Je lis beaucoup de littérature fantastique lovecraftienne, ou du moins de littérature fantastique qui tente péniblement d’être lovecraftienne. Une bonne partie est trop médiocre pour m’accrocher au-delà de la première page. Ces deux petits textes de Nick Land sont un très bon exemple du haut du bas du panier (oui), plus précisément de la sous-variété à forte prétention intellectuelle. Phyl-Undhu (2014) n’est pas activement mauvais, mais c’est narrativement inepte. Une mère qui fait de la thérapie pour ex-sectaires, sa fille qui a un pote imaginaire inquiétant, et le père qui, eh bien, est là aussi. La seconde partie de la nouvelle prend place dans un jeu vidéo, une sorte de réalité virtuelle où la gamine, qui a passé plus de temps ici que dans la réalité, guide ses parents. C’est un monde en ruine qui ressemble à un futur très lointain. Mais rien ne fait clic, rien n’est compréhensible, il n’y a pas de chute, pas de révélation, rien pour faire sens de tout ce charabia. L’auteur cite le paradoxe de Fermi, Lovecraft, Alistair Reynolds, Arthur C.Clarke, mais on ne construit pas une intrigue en enchaînant les références non développées. Ensuite, l’auteur se commente lui-même. Abstract Horror, c’est quelques banalités sur des films d’horreur qui ne sont pas rendues profondes par l’abscondité de la prose. Exterminator est un peu plus intéressant : on y trouve quelques réflexions non dénuées de pertinence sur le Grand Filtre comme problème existentiel ultime de l’humanité.

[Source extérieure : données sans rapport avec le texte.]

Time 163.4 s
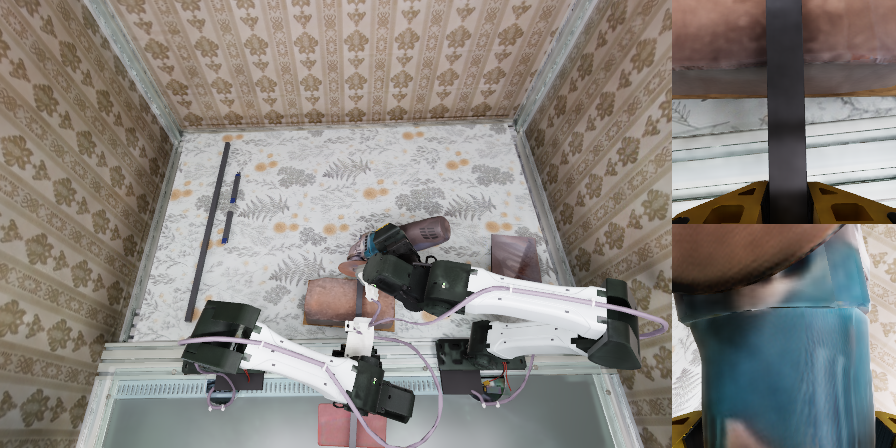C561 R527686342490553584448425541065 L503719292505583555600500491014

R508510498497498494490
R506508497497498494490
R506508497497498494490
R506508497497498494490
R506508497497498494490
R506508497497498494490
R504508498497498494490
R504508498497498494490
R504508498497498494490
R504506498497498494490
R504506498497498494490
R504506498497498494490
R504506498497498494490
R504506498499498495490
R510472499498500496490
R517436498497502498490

Chasm (2015) est immédiatement plus percutant narrativement. Le narrateur, avec un équipage de quatre autres personnes, est chargé par une mystérieuse compagnie de larguer un mystérieux cargo au plus profond de la fosse des Mariannes. Encore une fois, c’est intriguant, et encore une fois, malgré une écriture qui arrive à maintenir la curiosité, ça ne mène strictement nulle part. Les personnages ont une insomnie permanente, qui ne sera jamais expliquée, ils ont des visions, jamais expliquées, et ils finissent par s’entretuer sans qu’on y comprenne rien. Et l’auteur, sans doute pour faire intelligent, balance de façon bien lourde des termes comme « ontologie » ou « topologie » sans strictement rien en faire de pertinent. Je n’ai pas lu plus de quelques lignes des deux appendices qui font office d’auto-commentaire.

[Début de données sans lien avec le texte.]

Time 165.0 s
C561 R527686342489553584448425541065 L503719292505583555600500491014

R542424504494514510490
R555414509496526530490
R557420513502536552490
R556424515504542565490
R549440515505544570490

Ce n’est pas parce qu’on veut faire de l’horreur qu’on peut se permettre de ne rien expliquer à rien. Le flou total, non seulement ce n’est pas effrayant, mais c’est nul narrativement. Lovecraft, le modèle absolu de ce genre de littérature, est précis. Certes, la menace existentielle ultime reste au loin, souvent dans l’imagination des protagonistes, mais tout le reste est carré, logique, aiguisé. L’horreur, ou quelque que soit l’impression que recherche cette littérature, surgit de la précision, d’un nœud adroitement tissé qui se resserre inéluctablement, et pas d’une nébulosité qui cherche à cacher sa béance par un écran de fumée, aussi « ontologique » que soit cet écran de fumée.